In the past couple of weeks, we've seen an upswing of activity in the cybersecurity space. Symantec is in the process of acquiring Blue Coat, Vista Equity Partners announced its intent to buy Ping Identity, and Cisco to buy CloudLock. Then there are the rumors that companies like FireEye are being hotly pursued by multiple potential buyers. There are several reasons for this, but most importantly, cybersecurity has become a critically important concern across every sector.
Companies, irrespective of industry, are trending toward working and transacting almost exclusively online. They're storing more data and more types of data in the cloud and often their only point of customer contact is via the internet. The exposure this has created — including the potential risk to brand and revenue that accompanies security failures — has elevated cybersecurity to being a board-level concern. This has, in turn, raised the level of spending on cybersecurity solutions to unprecedented levels in both the private and public sectors — spending is expected to increase from $75.4 billion in 2015 to $170 billion in 2020, according to research firm Cybersecurity Ventures.
Historically, many security-related start-ups have focused on inventing significant new technologies that address narrowly-defined threat exposures — suspect user behavior, ransomware attacks, or honeypot-driven deception tricks, for example. And bigger security teams selected a handful of these vendors to plug newer holes in their environments. It comes with some cost, though, as the security teams work across several consoles to manually address potential issues that have been flagged. But with the frequency and sophistication of attacks increasing and the persistent shortage of security professionals, security teams are looking for more comprehensive analyses and more integrated solutions — ideally those that go from recognizing to remediating threats without human interaction.

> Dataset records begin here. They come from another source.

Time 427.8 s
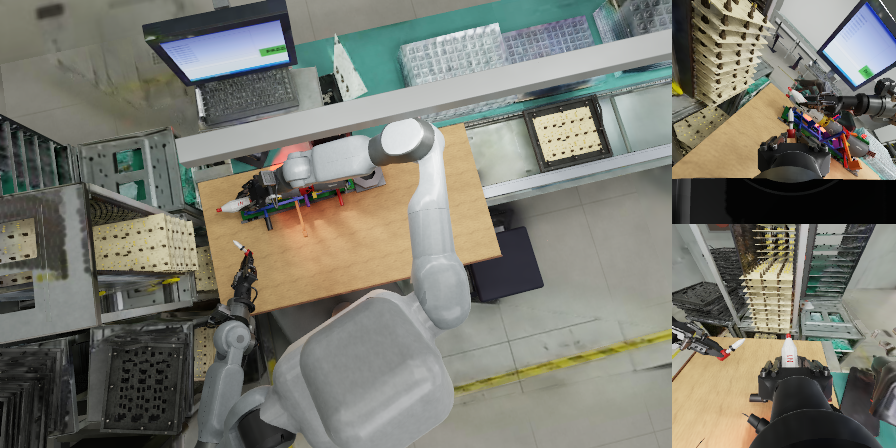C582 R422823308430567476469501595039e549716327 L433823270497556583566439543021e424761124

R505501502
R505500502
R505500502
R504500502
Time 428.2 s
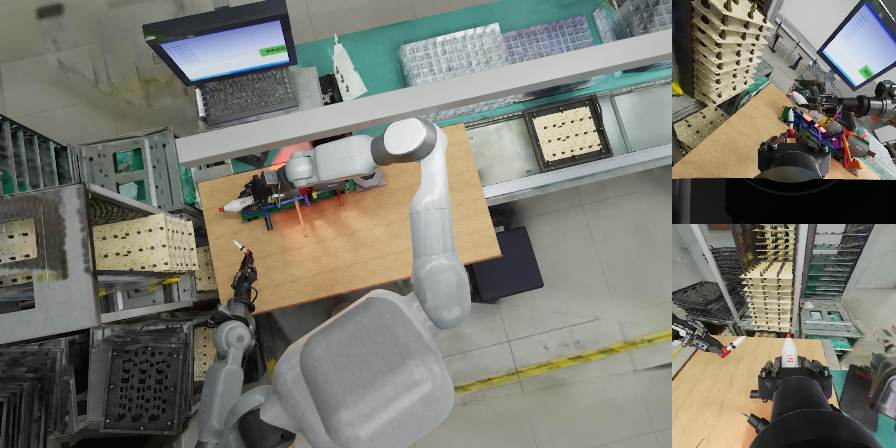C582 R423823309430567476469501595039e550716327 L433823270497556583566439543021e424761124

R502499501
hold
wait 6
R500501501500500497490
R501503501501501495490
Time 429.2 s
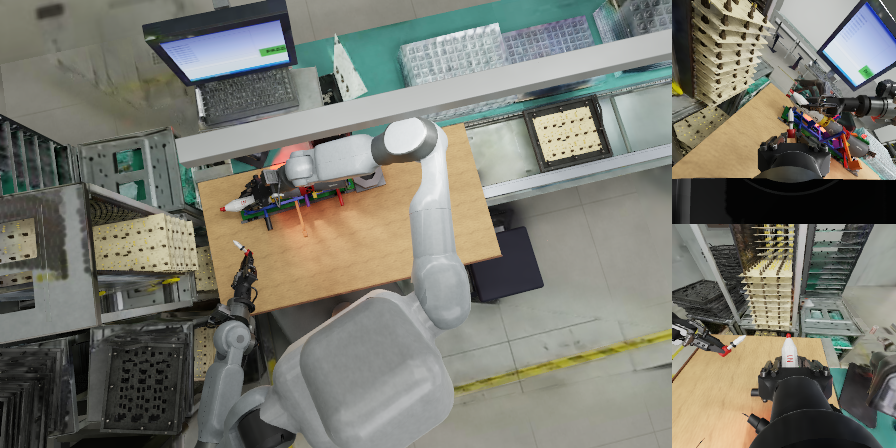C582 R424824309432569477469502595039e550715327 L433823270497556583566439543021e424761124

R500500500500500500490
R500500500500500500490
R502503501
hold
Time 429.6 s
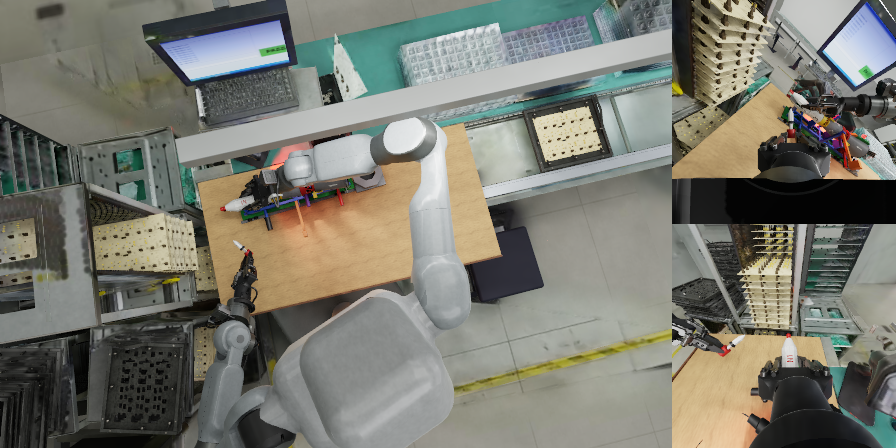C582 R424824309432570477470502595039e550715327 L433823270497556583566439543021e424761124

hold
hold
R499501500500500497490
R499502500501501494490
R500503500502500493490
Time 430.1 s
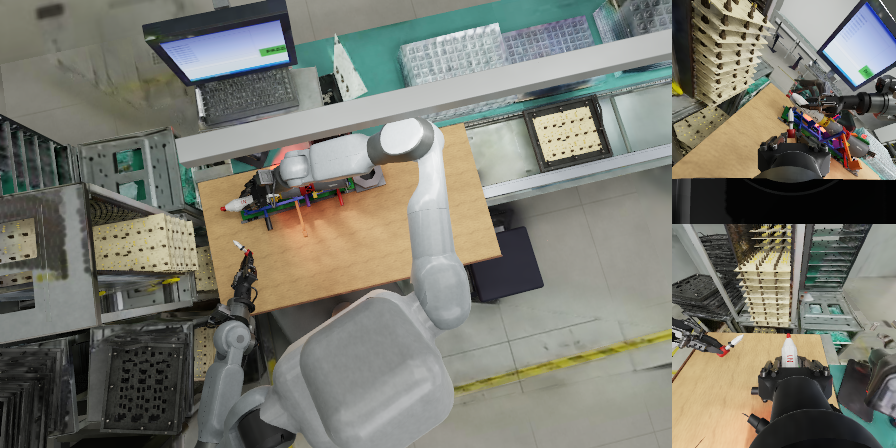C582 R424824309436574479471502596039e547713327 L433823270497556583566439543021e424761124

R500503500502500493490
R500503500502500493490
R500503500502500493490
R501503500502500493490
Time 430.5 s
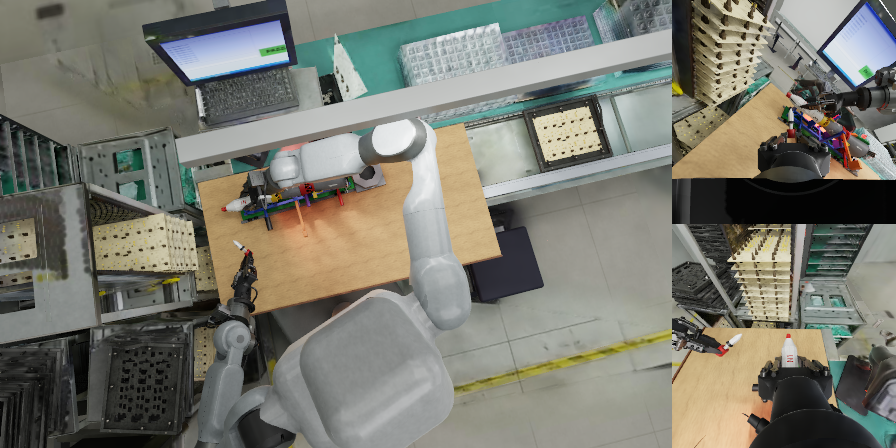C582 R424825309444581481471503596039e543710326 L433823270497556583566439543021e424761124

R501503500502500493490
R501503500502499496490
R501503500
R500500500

I'm seeing this increased demand first hand in customer feedback to almost all the security start-ups I've invested in at General Catalyst. Customers want less complicated, more comprehensive security solutions, and that will drive significant consolidation of vendors, services, and consoles in the immediate future.
We're already seeing some of this activity take place. Blue Coat bought Elastica in late 2015 to augment its own web-security offerings with Elastica's increasingly popular CASB (cloud access security broker) technology that offered continuous visibility and threat protection specifically built for cloud services. And Symantec, in turn, is buying Blue Coat, which will augment their own on-premise security services with Blue Coat's cloud security products. Cisco's purchase of OpenDNS provides a similar complement to its current offerings. IBM Security will acquire Resilient Systems, which will add incident response capabilities to its current portfolio. And the list goes on.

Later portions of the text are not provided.